According to Shrinivas Rao, FRICS, CEO of Vestian, these corridors will make suburban areas more attractive for both residents and businesses. “Better connectivity will encourage more people to live in emerging areas like New Town, Salt Lake, and North Kolkata, driving up property values. Commercial centres will also see greater absorption of office and retail space, while shorter commute times will accelerate the growth of mixed-use projects,” he noted.

In the city’s northeast, New Town and Rajarhat are evolving as organic growth corridors, supported by strong airport connectivity, road networks, and quality healthcare infrastructure.

“New Town is now positioning itself as a luxury housing hub, with projects starting at around ₹2 crore. In Rajarhat, homes on Rajarhat Road are available from ₹75 lakh onwards,” Kumar said.

Prashant Kumar Chaturvedi, city head, Kolkata at ANAROCK Group, said that metro access will help suburbs evolve into self-sustaining hubs. “These corridors are very important and fast-growing in terms of activity. Residential prices in Kolkata have been rising steadily at around 5–7%, while commercial price growth has been stronger, in the range of 8–10%. While property appreciation here may not be as steep as in some other metros, the momentum is clearly building,” he said.

Vivek Rathi, head of research at Knight Frank India, stressed that infrastructure plays a pivotal role in shaping real estate growth. He said the new metro lines would not only ease access to established centres like Salt Lake and Rajarhat but also unlock new opportunities in peripheral areas, establishing Kolkata’s position as an increasingly competitive real estate market.

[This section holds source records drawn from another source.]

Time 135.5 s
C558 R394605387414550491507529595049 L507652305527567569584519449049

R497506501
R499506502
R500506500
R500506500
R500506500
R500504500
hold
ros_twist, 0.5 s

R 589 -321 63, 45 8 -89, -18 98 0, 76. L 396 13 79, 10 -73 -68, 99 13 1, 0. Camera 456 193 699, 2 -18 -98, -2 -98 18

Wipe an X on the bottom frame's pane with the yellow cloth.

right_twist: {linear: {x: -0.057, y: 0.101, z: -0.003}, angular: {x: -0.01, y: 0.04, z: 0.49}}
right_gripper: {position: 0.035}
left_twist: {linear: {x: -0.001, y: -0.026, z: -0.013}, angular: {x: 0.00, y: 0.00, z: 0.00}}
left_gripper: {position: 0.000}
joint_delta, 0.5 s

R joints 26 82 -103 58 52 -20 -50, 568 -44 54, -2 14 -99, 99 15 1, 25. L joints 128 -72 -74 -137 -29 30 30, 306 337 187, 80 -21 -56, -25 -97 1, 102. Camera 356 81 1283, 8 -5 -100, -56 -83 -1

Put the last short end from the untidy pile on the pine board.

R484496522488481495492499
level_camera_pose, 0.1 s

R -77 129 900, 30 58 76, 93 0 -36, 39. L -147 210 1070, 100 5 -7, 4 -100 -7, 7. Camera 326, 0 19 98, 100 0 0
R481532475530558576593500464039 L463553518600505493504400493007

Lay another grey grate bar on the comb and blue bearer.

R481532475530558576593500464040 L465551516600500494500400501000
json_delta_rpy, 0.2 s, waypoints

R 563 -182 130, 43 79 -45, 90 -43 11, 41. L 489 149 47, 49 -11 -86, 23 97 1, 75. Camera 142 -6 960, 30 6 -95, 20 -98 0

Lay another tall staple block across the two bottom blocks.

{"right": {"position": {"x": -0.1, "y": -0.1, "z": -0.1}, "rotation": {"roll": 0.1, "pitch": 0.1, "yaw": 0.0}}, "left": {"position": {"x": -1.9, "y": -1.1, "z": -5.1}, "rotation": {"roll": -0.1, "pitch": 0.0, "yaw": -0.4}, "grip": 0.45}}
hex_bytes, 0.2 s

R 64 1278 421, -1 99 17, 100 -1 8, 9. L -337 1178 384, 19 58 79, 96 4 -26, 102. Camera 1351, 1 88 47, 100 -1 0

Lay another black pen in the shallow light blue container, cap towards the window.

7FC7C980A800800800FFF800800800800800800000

Frequently Asked Questions

What are the new metro stretches inaugurated by PM Modi in Kolkata?

The new stretches inaugurated by PM Modi include the Green Line from Sealdah to Esplanade (2.45 km), the Orange Line from Hemanta Mukhopadhyay to Beleghata (4.39 km), and the Yellow Line from Noapara to Jaihind Bimanbandar (6.77 km).

How is the metro expansion expected to impact property values in Kolkata?

Experts project a 5% rise in property values in the eastern and southern regions of Kolkata, driven by improved connectivity and reduced travel times.

Which areas are expected to see significant real estate growth due to the new metro lines?

Areas like Salt Lake, New Town, Howrah, and the airport zone are expected to see significant real estate growth, with new projects and increased property values.

How will the new metro lines affect commercial and residential properties?

The new metro lines will likely increase the absorption of office and retail space, making suburban areas more attractive for both residents and businesses, and driving up property values.

What is the expected impact of the new metro lines on Howrah and the airport zone?

Howrah will become more accessible, and the airport zone will transform with reduced congestion and traffic bottlenecks, leading to the emergence of new growth pockets.